My eyes widened in shock and disbelief at what I was hearing. I looked down at the little boy below and found that Kan had opened his eyes and was looking at me. Those clear eyes that I hadn't seen in years made me smile. I even cried harder when I saw the sick person trying to smile at me.

Even though I had made a promise to myself. That if Kan wakes up, he won't cry. Why are you like this, Kim!

“K..Kant, Kan has really woken up, right?! You weren't dreaming, were you?!"

"Pa..P'Kim"

“Just a moment, Kan. Kan is waiting for you first. I'll go call the doctor in just a moment. Kan, don't fall asleep yet.” Kan nodded slowly, even though his eyes were nearly closed. At that time, I hurriedly ran to call the doctors and nurses nearby to come take a look at the symptoms. After about ten minutes, we heard the good news that I and everyone had been waiting for for a long time.

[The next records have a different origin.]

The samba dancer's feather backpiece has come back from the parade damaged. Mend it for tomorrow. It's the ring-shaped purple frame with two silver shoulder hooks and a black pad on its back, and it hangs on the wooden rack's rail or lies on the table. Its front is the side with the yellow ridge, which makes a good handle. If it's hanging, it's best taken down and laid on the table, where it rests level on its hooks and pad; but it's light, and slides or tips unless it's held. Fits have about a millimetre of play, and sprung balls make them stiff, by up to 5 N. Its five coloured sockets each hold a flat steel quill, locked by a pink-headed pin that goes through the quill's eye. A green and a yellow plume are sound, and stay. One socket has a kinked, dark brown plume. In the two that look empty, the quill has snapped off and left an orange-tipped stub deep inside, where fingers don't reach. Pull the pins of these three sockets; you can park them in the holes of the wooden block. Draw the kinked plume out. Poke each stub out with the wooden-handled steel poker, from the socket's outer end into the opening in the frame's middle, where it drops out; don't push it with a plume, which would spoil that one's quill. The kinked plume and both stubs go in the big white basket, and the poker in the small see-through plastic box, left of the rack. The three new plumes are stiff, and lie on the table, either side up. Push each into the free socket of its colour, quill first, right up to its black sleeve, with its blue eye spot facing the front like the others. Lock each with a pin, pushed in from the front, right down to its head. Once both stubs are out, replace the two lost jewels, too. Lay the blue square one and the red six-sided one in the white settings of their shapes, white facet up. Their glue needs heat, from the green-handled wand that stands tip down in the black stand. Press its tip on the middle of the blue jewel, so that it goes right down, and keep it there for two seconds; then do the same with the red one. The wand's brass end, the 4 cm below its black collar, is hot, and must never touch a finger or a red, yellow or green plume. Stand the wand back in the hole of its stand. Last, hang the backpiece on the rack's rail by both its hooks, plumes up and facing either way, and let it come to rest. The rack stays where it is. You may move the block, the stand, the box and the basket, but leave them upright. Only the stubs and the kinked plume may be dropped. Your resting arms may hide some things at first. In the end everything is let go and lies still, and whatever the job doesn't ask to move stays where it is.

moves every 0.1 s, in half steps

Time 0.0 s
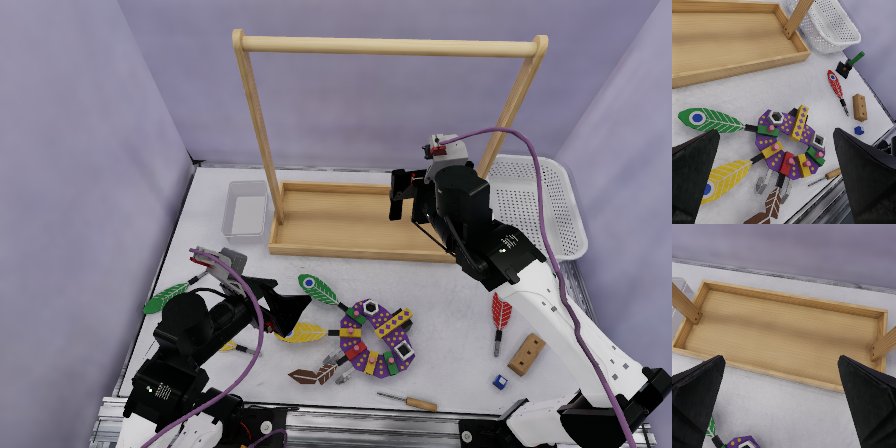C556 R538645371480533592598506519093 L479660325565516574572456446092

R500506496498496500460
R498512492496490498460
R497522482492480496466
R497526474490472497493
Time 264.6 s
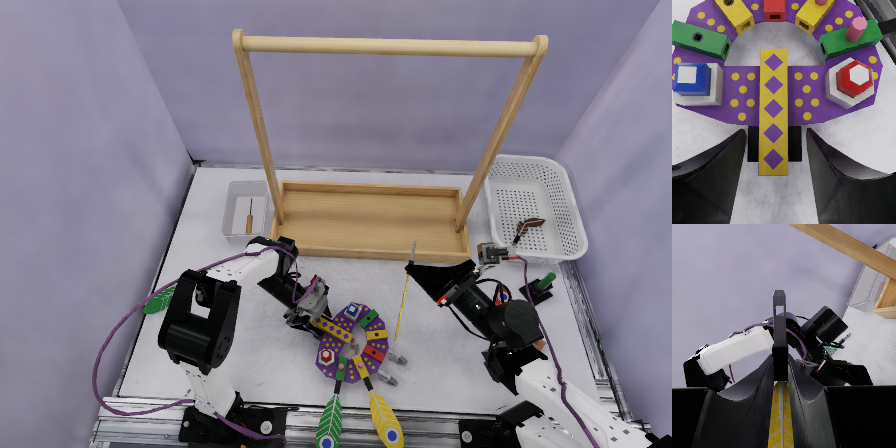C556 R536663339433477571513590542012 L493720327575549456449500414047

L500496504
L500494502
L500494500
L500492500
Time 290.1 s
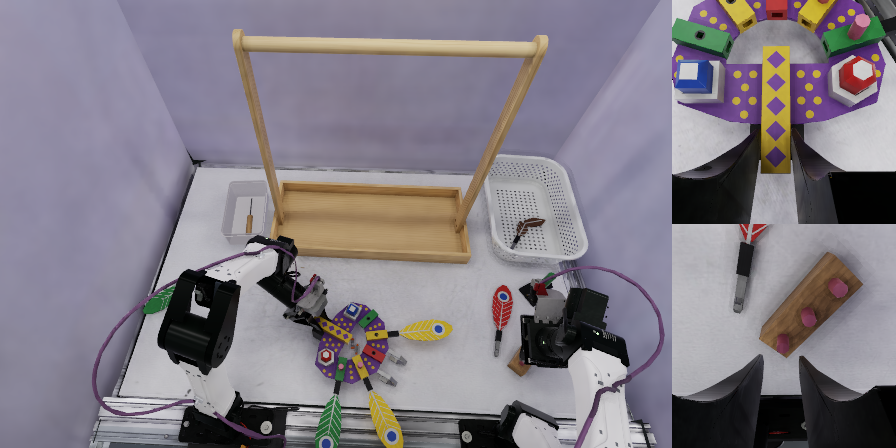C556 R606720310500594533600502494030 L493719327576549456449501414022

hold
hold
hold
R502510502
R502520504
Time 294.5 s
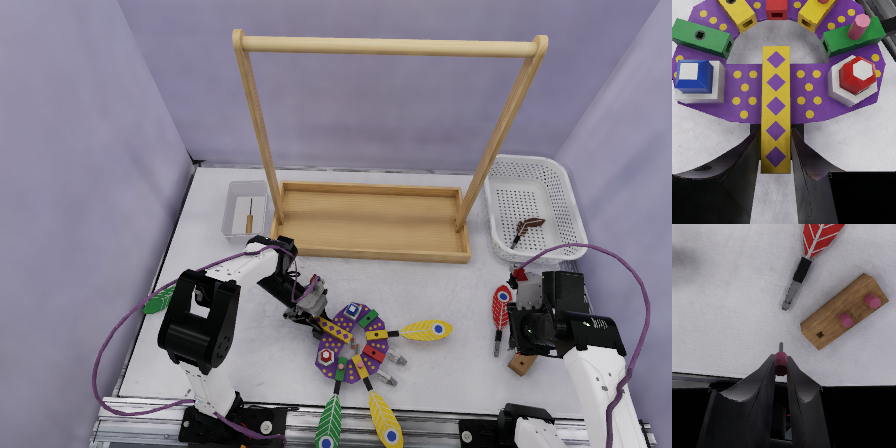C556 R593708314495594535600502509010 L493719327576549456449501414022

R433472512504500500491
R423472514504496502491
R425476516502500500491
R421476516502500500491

Kan has recovered from the condition of Sleeping Prince. In cases like this, only one in ten million will survive. The doctor checked every detail and Kan was safe. But having to stay in the hospital for several more months, if the symptoms are not too worrisome, he will be able to return to normal. I ran back into the room and saw Kan. He was looking through the door and smiling until my eyes were closed until I couldn't help but smile through my tears.

collapse!

I hugged him without paying any attention to the clutter. Kissed his forehead and looked at him some more. times to tell myself that I wasn't dreaming This is the truth..the reality that he has returned to me.

“Thank you Kan. Heek. I really thank you Kan. Thank you for coming back to me. I love you. I really love you very much."

"Kant also loves P'Kim." Kan's reply was very soft. But for me, it resonates loudly in my heart.

“Happy birthday. Brother Kim's beloved Kan."

Thank you for coming back. Thank you for still loving me like before. Thank you Kan. Thank you very much.